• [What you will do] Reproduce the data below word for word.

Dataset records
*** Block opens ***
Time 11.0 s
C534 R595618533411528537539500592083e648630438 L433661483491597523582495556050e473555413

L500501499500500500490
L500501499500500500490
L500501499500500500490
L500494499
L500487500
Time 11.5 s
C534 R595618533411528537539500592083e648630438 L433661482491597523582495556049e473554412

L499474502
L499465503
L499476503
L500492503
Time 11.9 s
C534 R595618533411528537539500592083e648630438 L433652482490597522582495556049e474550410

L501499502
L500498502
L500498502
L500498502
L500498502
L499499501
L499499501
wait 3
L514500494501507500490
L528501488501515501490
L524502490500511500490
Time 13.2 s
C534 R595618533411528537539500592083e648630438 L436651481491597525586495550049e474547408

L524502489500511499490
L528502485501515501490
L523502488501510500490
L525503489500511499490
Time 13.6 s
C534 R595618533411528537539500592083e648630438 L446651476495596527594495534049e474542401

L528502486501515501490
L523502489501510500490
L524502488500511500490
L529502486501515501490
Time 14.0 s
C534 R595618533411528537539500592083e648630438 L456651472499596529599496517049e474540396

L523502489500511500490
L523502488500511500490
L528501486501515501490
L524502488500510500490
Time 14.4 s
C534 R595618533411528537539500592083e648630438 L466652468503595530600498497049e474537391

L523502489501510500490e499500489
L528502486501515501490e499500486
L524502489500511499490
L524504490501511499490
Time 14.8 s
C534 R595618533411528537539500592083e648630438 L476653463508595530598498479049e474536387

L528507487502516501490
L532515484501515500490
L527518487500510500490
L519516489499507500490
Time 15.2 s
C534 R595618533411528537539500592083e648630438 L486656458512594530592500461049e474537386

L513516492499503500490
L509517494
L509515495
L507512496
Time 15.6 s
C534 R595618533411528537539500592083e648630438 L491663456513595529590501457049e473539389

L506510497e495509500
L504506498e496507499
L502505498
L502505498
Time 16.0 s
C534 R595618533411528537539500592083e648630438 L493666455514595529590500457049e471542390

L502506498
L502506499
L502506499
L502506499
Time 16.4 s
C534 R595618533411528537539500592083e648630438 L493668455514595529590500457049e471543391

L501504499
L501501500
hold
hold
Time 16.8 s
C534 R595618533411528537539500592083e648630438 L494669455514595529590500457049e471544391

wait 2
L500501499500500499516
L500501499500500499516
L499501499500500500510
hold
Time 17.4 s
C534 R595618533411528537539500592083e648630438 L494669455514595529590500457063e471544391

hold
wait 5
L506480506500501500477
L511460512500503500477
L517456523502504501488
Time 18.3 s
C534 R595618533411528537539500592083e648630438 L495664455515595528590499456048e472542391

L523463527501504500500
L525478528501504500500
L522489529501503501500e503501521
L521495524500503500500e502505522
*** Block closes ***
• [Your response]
Time 11.0 s
C534 R595618533411528537539500592083e648630438 L433661483491597523582495556050e473555413

L500501499500500500490
L500501499500500500490
L500501499500500500490
L500494499
L500487500
Time 11.5 s
C534 R595618533411528537539500592083e648630438 L433661482491597523582495556049e473554412

L499474502
L499465503
L499476503
L500492503
Time 11.9 s
C534 R595618533411528537539500592083e648630438 L433652482490597522582495556049e474550410

L501499502
L500498502
L500498502
L500498502
L500498502
L499499501
L499499501
wait 3
L514500494501507500490
L528501488501515501490
L524502490500511500490
Time 13.2 s
C534 R595618533411528537539500592083e648630438 L436651481491597525586495550049e474547408

L524502489500511499490
L528502485501515501490
L523502488501510500490
L525503489500511499490
Time 13.6 s
C534 R595618533411528537539500592083e648630438 L446651476495596527594495534049e474542401

L528502486501515501490
L523502489501510500490
L524502488500511500490
L529502486501515501490
Time 14.0 s
C534 R595618533411528537539500592083e648630438 L456651472499596529599496517049e474540396

L523502489500511500490
L523502488500511500490
L528501486501515501490
L524502488500510500490
Time 14.4 s
C534 R595618533411528537539500592083e648630438 L466652468503595530600498497049e474537391

L523502489501510500490e499500489
L528502486501515501490e499500486
L524502489500511499490
L524504490501511499490
Time 14.8 s
C534 R595618533411528537539500592083e648630438 L476653463508595530598498479049e474536387

L528507487502516501490
L532515484501515500490
L527518487500510500490
L519516489499507500490
Time 15.2 s
C534 R595618533411528537539500592083e648630438 L486656458512594530592500461049e474537386

L513516492499503500490
L509517494
L509515495
L507512496
Time 15.6 s
C534 R595618533411528537539500592083e648630438 L491663456513595529590501457049e473539389

L506510497e495509500
L504506498e496507499
L502505498
L502505498
Time 16.0 s
C534 R595618533411528537539500592083e648630438 L493666455514595529590500457049e471542390

L502506498
L502506499
L502506499
L502506499
Time 16.4 s
C534 R595618533411528537539500592083e648630438 L493668455514595529590500457049e471543391

L501504499
L501501500
hold
hold
Time 16.8 s
C534 R595618533411528537539500592083e648630438 L494669455514595529590500457049e471544391

wait 2
L500501499500500499516
L500501499500500499516
L499501499500500500510
hold
Time 17.4 s
C534 R595618533411528537539500592083e648630438 L494669455514595529590500457063e471544391

hold
wait 5
L506480506500501500477
L511460512500503500477
L517456523502504501488
Time 18.3 s
C534 R595618533411528537539500592083e648630438 L495664455515595528590499456048e472542391

L523463527501504500500
L525478528501504500500
L522489529501503501500e503501521
L521495524500503500500e502505522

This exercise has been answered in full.